The personal copy of Joseph & Grace Plunkett’s ‘Abhrain Gradh Chuige Connacht,’ or ‘The Love Songs of Connacht.’
Fonsie Mealy says: “Joseph Mary Plunkett’s copy (signatory of the 1916 Proclamation), with his signature in Irish on front blank dated 1911, and with a later inscription ‘To John Burke, who comes like an angel of light in the dark places, from Grace Plunkett, Easter 1949.’ John Burke was a solicitor and a friend of Jack Yeats and his circle.
“A superb association copy of a book which was one of the foundation stones of the Irish Revival.”
Signed Sliothar from the “Thunder and Lightning” GAA Hurling Final of 1939
Fonsie Mealy says this official match ball from the 1939 GAA Hurling Final is inscribed in pen with a message that reads “To John Power Lachen )1940″ from “Jim Langton – All-Ireland 1939.”
The 1939 GAA Hurling Final between Kilkenny and Cork took place the same day as World War Two was declared. Kilkenny beat Cork 2.7 to 3.3 in “a virtual thunderstorm.”

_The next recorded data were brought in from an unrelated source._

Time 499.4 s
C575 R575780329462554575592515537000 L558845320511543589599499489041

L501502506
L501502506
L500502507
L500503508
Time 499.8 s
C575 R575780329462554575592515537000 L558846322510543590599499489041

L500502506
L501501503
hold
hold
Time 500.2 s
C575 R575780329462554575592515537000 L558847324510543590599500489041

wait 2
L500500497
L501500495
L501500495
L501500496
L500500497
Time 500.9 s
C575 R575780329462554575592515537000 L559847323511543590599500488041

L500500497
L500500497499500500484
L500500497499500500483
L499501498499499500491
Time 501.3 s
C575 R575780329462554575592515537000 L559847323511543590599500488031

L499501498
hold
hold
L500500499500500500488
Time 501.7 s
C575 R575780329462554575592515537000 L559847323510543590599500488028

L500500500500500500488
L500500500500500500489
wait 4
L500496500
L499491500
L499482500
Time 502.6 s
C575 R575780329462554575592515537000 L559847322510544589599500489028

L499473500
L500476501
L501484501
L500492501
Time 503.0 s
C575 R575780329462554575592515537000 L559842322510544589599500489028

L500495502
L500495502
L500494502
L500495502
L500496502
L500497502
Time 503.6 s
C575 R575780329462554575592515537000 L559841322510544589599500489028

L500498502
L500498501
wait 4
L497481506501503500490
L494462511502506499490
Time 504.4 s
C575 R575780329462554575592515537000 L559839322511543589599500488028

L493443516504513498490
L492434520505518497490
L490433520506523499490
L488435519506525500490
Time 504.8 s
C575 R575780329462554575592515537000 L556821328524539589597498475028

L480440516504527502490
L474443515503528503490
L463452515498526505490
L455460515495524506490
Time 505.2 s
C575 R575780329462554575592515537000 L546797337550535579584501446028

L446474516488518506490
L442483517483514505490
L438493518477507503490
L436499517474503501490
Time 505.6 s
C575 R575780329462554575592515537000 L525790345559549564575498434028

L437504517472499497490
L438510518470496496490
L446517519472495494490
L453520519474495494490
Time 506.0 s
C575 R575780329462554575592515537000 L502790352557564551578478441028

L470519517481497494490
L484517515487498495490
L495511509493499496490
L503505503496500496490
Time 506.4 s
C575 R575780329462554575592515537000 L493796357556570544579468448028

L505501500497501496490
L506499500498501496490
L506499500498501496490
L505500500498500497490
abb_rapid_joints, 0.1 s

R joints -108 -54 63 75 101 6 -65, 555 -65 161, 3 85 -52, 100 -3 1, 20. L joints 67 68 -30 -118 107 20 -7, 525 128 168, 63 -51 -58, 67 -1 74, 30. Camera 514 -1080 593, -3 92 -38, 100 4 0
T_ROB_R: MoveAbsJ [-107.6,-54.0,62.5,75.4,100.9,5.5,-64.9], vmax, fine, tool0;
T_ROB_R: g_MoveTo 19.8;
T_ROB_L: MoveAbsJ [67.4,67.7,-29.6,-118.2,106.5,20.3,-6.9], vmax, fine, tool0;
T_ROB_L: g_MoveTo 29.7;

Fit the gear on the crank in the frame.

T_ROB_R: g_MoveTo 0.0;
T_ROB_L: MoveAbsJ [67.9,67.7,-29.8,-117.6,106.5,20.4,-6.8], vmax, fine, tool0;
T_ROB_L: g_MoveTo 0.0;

Kevin Barry’s personal crucifix and scapular
Fonsie Mealy says: ‘Just a Lad of Eighteen Summers ..’ Kevin Barry [1902-1920] His personal Crucifix and Scapular, in an inscribed envelope signed by Kathleen McKenna [an assistant on the Irish Bulletin], stating they were given to Sean McKeon on No.vember 2nd 1920 after Vespers and prayers for Barry’s immortal soul.
“The hand-sewn scapular much worn, its ribbon in pieces, the crucifix in good condition. [The Scapular, worn by Catholics suspended from the shoulders, is a silent prayer that shows one’s dedication to the Blessed Virgin Mary].
“Kevin Barry, a medical student in Dublin, joined the Volunteers in October 1917. He was arrested on 20 September 1920, reportedly with a pistol, after an engagement in which three British soldiers (one of them slightly younger than Barry) were killed. He was sentenced to death, and in spite of appeals for clemency, was hanged in Mountjoy Jail on 1 November (All Saints Day), the first Volunteer to be executed since the aftermath of the Rising.
“He died on the day of Terence MacSwiney’s funeral in Cork, the two events causing massive international publicity which greatly damaged the British cause in Ireland. A personal and religious memento of great significance.